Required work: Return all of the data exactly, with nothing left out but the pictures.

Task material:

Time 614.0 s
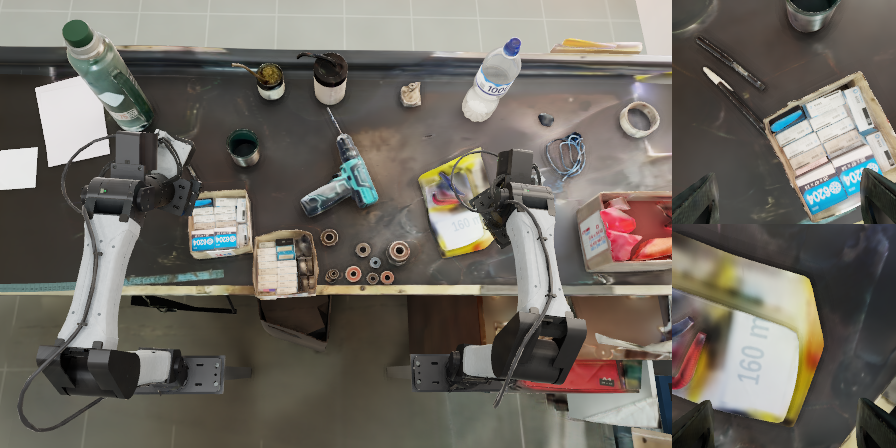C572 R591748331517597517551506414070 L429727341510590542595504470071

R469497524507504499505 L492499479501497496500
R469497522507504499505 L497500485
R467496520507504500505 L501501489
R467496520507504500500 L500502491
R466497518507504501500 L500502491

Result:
Time 614.0 s
C572 R591748331517597517551506414070 L429727341510590542595504470071

R469497524507504499505 L492499479501497496500
R469497522507504499505 L497500485
R467496520507504500505 L501501489
R467496520507504500500 L500502491
R466497518507504501500 L500502491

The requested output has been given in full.